The spending gap – with revenues of $ 15.9 billion compared to $ 18.8 billion in expected expenses – can only be covered by the exhaustion of reserves, creating an unbearable trajectory which violates the law of the state. California law obliges major districts to maintain minimum reservations equal to 3% of the general fund’s expenses, which means that Lausd must keep several hundred million dollars in reserve to remain legally in line. Current projections show that the district burns reserves until they become negative, automatically triggering county surveillance and potential state intervention, Los Angeles Times reported.

The Chairman of the Board of Directors, Scott Schmerelson, warned that the registration decreases have made many of the 785 schools of the district unacceptable, in particular those with less than 100 students who cannot offer adequate programming or profitable operations, according to the 74. These schools should be combined or closed, said Schmerelson.

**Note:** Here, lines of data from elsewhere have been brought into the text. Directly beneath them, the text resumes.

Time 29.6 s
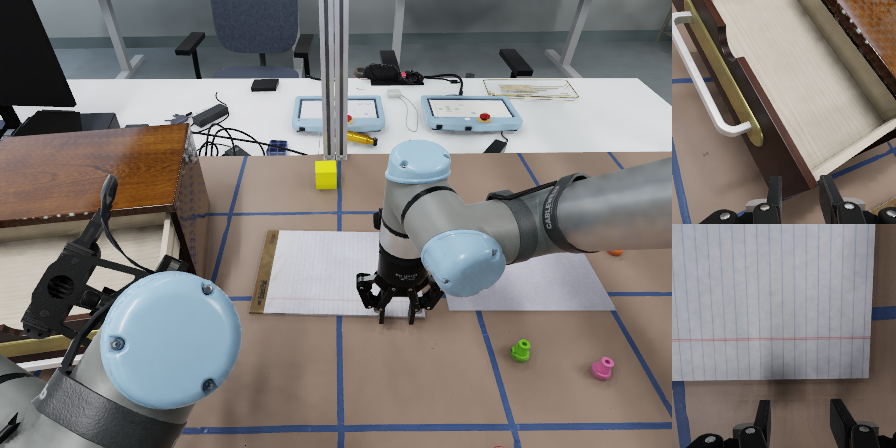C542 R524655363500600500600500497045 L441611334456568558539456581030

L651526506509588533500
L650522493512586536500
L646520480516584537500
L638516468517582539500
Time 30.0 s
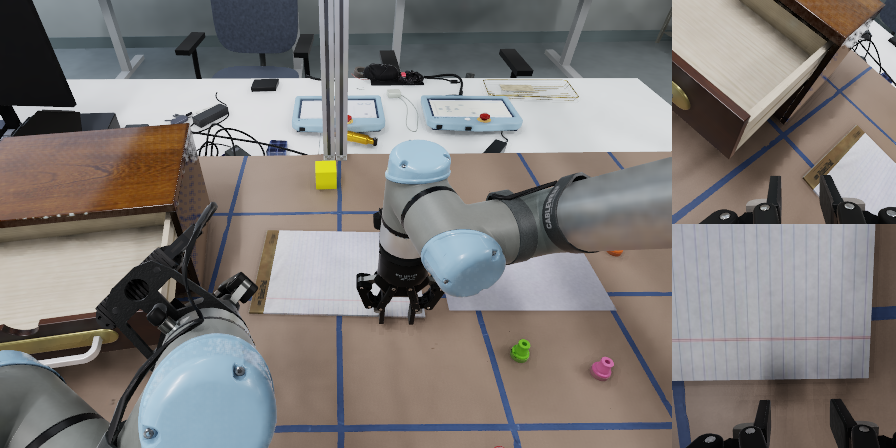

The district has lost 35% of its student body since its sleep at 746,831 in 2002, losses accelerating during the pandemic and continuing despite the recovery efforts.

Birth rates lower and an exterior of young families whose arrow price have reduced the swimming pool of school children in Los Angeles, said Stanford economist Thomas Dee, Times, adding that the work at a distance has only haste the exodus.

Adding to budgetary pressures, Lausd authorized $ 500 million in settlement bonds in 2024 to combat prosecution against sexual misconduct, with approximately $ 302 million already paid in 2023-24, according to Laist. A large part of the budget of $ 18.8 billion from Lausd is already locked in wages, benefits and health care of retirees – including more than $ 330 million for post -employment medical coverage in 2024, according to Times.

Despite the loss of registration, the expense district also $ 175 million for its black student performance plan, $ 4 million on new immigrant students and an additional $ 60 million per year to preserve the aid financed by the Center, Times reported. The district also financed a so-called “Rainbow Club” for LGBT children at four years old. (Related: California School welcomes the LGBTQ club for 4 -year -old children)

The crisis extends beyond the borders of Lausd, with 39 Californian districts, including San Francisco, currently on state financial monitoring lists and seven confronted potential insolvency, according to Edsource. But Michael Fine, the CEO of the team of the tax aid team and management, noted that these problems were “predictable” and should have been treated years ago.

Lausd did not respond to a request for DCNF comments.

Carvalho’s “tax stabilization plan” of Carvalho de Carvalho offers to close up to ten campuses, cut regional offices and eliminate aid financed by the center, savings of approximately $ 1.6 billion over two years, but always less what is necessary to connect the hole in the long term.

In the absence of a boon or a drastic austerity, Lausd will deplete its rain reserve before the eighth year high school today, according to the Los Angeles Times, preparing the way for a potential intervention by the county or the state and a wave of deferred layoffs that the Superintendent insists that he can always avoid.